Por José Luis Parra Los habitantes del cono sur americano somos muy contradictorios. Mientras nos llenamos la boca con referencias a nuestras raíces y características folclóricas, vamos abandonando nuestra cultura en forma imperceptible, pero lastimosa.

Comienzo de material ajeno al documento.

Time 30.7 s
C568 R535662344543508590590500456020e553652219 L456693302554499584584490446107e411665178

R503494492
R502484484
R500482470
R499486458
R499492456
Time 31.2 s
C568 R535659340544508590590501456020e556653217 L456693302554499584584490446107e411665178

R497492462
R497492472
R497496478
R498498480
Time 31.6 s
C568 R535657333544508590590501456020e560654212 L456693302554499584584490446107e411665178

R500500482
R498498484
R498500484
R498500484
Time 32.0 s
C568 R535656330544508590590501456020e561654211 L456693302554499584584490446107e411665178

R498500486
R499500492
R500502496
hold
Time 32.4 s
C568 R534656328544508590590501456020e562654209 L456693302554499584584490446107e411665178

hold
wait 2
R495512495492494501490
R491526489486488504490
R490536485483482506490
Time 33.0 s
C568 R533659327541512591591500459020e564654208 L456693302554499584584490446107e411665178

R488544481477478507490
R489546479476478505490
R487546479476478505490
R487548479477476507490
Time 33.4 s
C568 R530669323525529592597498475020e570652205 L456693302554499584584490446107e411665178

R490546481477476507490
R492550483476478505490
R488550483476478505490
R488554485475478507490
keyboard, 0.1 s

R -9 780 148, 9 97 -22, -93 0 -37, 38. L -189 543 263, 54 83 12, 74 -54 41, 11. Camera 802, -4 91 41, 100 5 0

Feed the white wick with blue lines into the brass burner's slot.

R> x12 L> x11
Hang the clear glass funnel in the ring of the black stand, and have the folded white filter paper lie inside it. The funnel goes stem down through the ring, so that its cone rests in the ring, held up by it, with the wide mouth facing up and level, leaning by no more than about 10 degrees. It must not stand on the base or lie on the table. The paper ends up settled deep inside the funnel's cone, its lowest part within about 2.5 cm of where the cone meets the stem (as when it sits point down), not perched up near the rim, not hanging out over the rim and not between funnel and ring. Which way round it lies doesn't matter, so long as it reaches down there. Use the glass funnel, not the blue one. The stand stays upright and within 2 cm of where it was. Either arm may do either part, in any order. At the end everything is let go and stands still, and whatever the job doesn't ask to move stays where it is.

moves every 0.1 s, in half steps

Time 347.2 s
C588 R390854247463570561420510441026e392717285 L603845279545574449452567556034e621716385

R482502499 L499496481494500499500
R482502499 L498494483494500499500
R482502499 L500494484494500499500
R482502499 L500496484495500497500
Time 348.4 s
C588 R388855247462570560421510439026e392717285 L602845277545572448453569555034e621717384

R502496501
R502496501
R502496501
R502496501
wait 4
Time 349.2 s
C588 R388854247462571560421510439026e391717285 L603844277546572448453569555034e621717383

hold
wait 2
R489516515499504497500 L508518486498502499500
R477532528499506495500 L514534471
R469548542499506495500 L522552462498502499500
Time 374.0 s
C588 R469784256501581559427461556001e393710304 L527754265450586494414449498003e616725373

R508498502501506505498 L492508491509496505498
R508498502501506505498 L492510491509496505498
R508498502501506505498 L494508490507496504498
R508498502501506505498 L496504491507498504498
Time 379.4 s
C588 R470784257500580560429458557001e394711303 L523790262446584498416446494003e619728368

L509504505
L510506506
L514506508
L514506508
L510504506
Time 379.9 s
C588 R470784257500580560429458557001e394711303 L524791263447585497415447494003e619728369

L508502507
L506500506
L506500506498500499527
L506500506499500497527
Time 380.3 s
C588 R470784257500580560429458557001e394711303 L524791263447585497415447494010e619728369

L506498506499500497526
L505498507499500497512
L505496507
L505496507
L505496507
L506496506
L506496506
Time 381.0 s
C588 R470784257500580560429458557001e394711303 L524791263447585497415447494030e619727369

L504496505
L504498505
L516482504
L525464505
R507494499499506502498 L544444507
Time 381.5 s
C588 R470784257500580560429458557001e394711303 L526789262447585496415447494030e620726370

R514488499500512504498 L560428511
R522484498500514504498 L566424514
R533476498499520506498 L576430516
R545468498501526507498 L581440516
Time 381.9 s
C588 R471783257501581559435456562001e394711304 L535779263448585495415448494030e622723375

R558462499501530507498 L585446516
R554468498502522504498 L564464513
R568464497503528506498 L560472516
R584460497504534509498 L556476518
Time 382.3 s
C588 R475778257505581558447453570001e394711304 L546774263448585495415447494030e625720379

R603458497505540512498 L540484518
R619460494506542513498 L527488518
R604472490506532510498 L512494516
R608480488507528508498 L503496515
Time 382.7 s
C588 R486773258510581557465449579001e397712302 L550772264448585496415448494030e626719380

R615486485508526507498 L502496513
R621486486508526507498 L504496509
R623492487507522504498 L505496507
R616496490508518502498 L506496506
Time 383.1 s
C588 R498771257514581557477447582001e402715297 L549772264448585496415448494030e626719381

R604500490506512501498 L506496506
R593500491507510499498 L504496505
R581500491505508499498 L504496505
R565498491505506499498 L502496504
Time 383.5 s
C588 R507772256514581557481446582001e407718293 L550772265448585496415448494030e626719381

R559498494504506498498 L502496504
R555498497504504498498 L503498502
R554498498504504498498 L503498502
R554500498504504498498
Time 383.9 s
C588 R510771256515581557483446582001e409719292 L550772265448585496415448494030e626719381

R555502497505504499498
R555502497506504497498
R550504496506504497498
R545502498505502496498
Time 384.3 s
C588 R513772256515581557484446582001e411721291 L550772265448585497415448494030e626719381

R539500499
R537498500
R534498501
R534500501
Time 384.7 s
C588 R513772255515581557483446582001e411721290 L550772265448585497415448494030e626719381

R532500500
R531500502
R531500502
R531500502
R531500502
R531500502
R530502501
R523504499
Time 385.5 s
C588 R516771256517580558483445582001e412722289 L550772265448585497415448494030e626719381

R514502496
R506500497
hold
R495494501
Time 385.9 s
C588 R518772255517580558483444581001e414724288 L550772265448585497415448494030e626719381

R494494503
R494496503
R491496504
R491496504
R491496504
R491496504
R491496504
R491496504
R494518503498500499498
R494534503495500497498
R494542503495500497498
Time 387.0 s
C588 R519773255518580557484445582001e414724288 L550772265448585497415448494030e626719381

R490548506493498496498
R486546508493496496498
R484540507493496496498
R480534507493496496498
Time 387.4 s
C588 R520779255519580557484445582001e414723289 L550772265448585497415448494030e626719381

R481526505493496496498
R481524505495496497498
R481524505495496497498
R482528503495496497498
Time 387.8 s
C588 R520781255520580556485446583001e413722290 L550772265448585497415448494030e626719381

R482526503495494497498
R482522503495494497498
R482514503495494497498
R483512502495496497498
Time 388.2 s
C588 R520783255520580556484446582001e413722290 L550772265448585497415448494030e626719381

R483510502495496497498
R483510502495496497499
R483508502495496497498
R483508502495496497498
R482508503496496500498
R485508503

Que buen idioma el mío, que buena lengua heredamos de los conquistadores torvos… Éstos andaban a zancadas por las tremendas cordilleras, por las Américas encrespadas, buscando patatas, butifarras, frijolitos, tabaco negro, oro, maíz, huevos fritos, con aquel apetito voraz que nunca más se ha visto en el mundo… Todo se lo tragaban, con religiones, pirámides, tribus, idolatrías iguales a las que ellos traían en sus grandes bolsas… Por donde pasaban quedaba arrasada la tierra… Pero a los bárbaros se les caían de las botas, de las barbas, de los yelmos, de las herraduras, como piedrecitas, las palabras luminosas que se quedaron aquí resplandecientes… el idioma. Salimos perdiendo… Salimos ganando… Se llevaron el oro y nos dejaron el oro… Se lo llevaron todo y nos dejaron todo… Nos dejaron las palabras. Pablo Neruda. “La palabra” (Confieso que he vivido)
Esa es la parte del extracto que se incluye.